Understanding the global properties of functionally-related gene networks using the gene ontology

The global behavior of interactions between genes can be investigated by forming the network of functionally-related genes using the annotations based on the Gene Ontology. We define two genes to be connected when the pair of genes is involved in the same biological process. There has been other work on the analysis of different kinds of cellular and metabolic networks, such as gene coexpression network, in which genes are paired when they are found to be coexpressed in the microarray experiments. We observe that our functionally-related gene networks among humans, fruit flies, worms and yeast exhibit the small-world property, but all except the network of worms show the existence of the scale-free property.

Collaborative curation of data from bio-medical texts and abstracts and its integration

We propose an inexpensive and scalable approach for curation that takes advantage of automatic information extraction methods as a starting point, and is based on the premise that if there are a lot of articles, then there must be a lot of readers and authors of these articles. Thus we provide a mechanism by which the readers of the articles can participate and collaborate in the curation of information.

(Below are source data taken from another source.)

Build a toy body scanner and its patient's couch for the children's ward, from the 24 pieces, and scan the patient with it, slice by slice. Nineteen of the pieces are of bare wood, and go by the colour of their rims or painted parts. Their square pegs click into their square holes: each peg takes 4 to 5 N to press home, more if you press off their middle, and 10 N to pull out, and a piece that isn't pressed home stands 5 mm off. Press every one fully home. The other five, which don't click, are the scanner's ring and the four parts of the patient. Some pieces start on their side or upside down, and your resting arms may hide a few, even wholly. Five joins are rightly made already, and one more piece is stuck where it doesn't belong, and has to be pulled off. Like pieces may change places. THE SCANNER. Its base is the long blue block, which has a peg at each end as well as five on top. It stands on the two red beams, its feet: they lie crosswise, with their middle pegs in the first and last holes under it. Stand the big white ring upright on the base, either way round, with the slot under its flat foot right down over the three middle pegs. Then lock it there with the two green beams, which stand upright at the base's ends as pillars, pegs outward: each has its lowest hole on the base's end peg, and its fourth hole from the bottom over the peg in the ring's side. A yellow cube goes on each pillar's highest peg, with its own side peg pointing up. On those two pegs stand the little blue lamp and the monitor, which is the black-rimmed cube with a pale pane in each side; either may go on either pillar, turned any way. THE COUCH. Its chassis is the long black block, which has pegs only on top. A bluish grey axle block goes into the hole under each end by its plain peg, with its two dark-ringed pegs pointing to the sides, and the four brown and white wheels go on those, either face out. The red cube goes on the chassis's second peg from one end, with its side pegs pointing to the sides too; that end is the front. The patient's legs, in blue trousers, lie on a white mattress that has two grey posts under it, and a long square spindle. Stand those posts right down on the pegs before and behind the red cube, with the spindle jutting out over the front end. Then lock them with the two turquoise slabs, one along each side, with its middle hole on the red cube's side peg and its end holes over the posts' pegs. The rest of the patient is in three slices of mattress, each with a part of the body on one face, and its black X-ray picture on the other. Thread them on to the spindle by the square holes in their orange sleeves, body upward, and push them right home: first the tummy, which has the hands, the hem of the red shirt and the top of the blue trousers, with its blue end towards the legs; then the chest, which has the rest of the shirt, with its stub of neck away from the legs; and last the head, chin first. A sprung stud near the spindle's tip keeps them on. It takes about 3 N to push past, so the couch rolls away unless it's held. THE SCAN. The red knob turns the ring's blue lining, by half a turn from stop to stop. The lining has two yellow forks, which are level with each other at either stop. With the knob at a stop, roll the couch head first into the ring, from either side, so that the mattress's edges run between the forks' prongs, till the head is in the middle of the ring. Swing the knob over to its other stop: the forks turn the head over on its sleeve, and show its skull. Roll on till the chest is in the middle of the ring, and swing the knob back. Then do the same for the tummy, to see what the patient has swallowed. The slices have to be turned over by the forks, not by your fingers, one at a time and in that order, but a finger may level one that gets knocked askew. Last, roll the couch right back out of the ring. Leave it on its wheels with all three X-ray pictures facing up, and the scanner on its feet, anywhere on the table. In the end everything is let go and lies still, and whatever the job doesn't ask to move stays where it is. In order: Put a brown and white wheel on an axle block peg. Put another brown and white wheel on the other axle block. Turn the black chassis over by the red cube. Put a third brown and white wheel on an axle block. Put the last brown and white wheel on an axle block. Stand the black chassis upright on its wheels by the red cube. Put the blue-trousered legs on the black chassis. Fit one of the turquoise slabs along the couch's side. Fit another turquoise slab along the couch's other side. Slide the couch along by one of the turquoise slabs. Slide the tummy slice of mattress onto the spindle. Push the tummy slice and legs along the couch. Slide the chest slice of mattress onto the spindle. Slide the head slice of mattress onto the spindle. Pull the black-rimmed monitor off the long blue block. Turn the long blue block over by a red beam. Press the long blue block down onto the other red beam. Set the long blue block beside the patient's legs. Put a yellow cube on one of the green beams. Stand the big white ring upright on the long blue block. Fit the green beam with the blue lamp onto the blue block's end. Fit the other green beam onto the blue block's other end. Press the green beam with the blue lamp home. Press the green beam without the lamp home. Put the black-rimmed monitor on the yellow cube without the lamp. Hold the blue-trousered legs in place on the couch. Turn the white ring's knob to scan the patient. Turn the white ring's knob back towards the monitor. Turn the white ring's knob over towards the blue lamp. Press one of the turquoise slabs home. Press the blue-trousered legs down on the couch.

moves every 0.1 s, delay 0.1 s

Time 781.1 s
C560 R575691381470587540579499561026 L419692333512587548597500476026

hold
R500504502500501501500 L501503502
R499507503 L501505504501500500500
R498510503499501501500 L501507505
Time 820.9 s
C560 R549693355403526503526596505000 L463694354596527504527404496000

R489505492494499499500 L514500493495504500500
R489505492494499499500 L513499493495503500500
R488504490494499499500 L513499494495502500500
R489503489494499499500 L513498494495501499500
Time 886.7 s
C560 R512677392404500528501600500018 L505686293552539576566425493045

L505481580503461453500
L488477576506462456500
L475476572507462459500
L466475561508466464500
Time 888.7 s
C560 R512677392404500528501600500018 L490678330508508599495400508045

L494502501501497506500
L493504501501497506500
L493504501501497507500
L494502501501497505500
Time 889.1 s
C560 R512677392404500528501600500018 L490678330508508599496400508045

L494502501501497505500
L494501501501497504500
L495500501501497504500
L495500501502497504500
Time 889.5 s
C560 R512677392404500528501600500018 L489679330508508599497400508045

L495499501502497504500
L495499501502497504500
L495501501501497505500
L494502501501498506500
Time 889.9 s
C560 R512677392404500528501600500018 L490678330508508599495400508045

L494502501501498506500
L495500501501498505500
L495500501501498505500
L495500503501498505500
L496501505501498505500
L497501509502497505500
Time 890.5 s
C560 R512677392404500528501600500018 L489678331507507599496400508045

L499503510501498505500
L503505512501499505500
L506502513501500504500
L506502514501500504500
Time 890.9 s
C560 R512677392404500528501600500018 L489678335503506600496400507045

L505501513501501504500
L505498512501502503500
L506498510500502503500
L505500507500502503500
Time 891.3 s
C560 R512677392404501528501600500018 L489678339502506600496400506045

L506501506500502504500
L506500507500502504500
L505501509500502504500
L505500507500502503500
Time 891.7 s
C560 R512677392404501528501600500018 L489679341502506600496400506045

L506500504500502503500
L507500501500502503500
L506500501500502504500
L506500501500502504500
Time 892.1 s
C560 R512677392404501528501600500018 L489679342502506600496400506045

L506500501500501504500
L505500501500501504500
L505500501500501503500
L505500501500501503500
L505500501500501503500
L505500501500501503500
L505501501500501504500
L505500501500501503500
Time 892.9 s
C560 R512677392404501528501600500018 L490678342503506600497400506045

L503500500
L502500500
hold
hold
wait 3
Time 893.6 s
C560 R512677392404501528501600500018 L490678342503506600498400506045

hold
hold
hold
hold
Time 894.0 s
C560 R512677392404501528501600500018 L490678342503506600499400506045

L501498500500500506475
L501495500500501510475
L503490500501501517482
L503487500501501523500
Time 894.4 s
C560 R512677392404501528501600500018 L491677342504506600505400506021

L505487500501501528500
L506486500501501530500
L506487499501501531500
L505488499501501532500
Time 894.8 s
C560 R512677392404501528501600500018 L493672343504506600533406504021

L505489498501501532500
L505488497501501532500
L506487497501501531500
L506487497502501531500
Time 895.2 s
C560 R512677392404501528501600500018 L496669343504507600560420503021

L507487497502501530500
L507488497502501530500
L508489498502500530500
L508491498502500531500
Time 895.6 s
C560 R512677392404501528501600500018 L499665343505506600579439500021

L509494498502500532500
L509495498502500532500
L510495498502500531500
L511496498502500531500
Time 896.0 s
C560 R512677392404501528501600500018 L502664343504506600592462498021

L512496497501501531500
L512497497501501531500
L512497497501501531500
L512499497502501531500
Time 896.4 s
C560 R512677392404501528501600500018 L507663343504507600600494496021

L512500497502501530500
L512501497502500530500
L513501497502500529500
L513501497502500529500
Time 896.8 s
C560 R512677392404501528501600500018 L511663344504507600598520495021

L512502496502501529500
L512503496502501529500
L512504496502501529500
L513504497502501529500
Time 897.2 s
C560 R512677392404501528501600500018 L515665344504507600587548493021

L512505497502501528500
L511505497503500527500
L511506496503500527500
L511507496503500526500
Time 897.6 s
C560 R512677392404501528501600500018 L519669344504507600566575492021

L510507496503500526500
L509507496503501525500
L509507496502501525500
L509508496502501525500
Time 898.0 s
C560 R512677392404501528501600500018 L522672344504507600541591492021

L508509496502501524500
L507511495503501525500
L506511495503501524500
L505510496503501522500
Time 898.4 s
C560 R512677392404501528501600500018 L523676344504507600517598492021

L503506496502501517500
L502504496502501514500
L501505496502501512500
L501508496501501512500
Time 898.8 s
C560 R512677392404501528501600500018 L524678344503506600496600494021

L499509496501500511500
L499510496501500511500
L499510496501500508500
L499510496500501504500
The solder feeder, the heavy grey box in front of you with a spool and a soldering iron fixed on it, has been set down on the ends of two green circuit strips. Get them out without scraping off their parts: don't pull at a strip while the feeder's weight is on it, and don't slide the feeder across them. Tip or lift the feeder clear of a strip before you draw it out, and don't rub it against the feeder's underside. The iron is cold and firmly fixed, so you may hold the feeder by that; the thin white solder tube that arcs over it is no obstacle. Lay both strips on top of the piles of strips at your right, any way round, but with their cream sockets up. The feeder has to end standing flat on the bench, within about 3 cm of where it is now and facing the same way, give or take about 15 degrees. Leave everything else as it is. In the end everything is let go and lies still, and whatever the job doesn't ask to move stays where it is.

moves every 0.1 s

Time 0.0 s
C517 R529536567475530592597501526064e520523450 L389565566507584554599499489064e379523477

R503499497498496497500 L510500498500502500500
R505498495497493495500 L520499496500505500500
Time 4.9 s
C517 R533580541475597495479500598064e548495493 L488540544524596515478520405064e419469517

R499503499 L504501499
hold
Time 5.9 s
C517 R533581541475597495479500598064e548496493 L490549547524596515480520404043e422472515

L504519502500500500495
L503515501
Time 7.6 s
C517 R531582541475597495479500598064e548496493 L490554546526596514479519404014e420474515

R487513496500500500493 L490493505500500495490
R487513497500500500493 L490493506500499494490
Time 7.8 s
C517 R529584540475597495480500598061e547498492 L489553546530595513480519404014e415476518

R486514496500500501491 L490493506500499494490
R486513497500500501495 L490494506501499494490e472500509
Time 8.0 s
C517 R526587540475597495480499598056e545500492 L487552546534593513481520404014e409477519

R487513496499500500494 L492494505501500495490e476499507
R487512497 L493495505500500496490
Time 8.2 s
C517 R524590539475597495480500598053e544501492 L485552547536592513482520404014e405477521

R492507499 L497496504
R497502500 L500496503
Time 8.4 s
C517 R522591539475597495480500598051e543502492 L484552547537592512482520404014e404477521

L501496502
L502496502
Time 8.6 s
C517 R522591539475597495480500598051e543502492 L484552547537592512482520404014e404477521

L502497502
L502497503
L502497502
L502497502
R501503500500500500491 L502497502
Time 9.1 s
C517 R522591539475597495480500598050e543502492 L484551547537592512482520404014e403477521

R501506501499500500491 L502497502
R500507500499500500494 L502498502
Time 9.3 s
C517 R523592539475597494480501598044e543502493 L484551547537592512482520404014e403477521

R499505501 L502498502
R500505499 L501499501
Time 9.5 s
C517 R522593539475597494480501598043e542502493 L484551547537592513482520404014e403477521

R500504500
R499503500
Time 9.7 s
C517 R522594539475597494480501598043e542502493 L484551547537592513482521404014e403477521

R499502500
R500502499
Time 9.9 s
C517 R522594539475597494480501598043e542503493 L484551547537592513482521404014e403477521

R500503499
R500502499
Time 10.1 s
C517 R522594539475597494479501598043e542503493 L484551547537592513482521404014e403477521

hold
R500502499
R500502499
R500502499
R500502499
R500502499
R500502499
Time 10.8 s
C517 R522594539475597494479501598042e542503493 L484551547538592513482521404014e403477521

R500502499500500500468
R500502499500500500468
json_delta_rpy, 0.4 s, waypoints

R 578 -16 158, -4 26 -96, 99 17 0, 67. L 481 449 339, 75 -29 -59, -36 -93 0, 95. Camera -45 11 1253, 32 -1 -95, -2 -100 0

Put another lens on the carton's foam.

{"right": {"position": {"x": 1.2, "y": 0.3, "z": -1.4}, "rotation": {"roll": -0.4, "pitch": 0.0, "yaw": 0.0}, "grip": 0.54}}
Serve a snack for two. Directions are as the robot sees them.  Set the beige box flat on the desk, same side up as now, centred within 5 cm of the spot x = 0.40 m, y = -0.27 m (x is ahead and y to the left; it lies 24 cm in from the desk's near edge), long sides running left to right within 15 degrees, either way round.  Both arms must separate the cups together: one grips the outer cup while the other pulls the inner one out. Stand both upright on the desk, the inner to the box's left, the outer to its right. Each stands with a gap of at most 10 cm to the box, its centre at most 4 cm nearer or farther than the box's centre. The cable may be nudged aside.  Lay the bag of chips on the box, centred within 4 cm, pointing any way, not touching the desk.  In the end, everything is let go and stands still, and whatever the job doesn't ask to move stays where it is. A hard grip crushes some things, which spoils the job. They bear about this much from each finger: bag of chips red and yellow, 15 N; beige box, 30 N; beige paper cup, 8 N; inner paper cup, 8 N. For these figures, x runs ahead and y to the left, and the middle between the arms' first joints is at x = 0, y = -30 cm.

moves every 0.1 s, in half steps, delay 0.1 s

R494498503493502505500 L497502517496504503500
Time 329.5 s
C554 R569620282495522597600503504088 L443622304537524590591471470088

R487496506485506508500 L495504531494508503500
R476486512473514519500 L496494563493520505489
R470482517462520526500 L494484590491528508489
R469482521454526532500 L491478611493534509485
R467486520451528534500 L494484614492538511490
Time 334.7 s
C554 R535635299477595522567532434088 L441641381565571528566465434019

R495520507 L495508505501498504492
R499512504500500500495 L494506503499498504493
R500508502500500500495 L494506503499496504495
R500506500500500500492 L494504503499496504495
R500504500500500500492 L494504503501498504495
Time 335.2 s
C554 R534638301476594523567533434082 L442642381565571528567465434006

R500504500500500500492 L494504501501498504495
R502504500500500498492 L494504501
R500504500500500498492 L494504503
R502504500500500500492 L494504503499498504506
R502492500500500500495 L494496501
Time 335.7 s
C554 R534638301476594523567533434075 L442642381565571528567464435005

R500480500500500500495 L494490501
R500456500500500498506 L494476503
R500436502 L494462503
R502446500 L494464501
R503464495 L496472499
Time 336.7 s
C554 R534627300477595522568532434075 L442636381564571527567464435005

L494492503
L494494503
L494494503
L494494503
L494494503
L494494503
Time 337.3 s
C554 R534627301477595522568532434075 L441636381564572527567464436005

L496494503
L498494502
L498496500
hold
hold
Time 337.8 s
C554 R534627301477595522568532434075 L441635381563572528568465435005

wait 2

Molecular event extraction from Link Grammar parse trees in the BioNLP'09 Shared Task

The BioNLP’09 Shared Task deals with extracting information on molecular events, such as gene expression and protein localization, from natural language text. Information in this benchmark are given as tuples including protein names, trigger terms for each event, and possible other participants such as bindings sites. We address all three tasks of BioNLP’09: event detection, event enrichment, and recognition of negation and speculation. Our method for the first two tasks is based on a deep parser; we store the parse tree of each sentence in a relational database scheme. From the training data, we collect the dependencies connecting any two relevant terms of a known tuple, that is, the shortest paths linking these two constituents. We encode all such linkages in a query language to retrieve similar linkages from unseen text. For the third task, we rely on a hierarchy of hand‐crafted regular expressions to recognize speculation and negated events. In this paper, we added extensions regarding a post‐processing step that handles ambiguous event trigger terms, as well as an extension of the query language to relax linkage constraints. On the BioNLP Shared Task test data, we achieve an overall F1‐measure of 32%, 29%, and 30% for the successive Tasks 1, 2, and 3, respectively.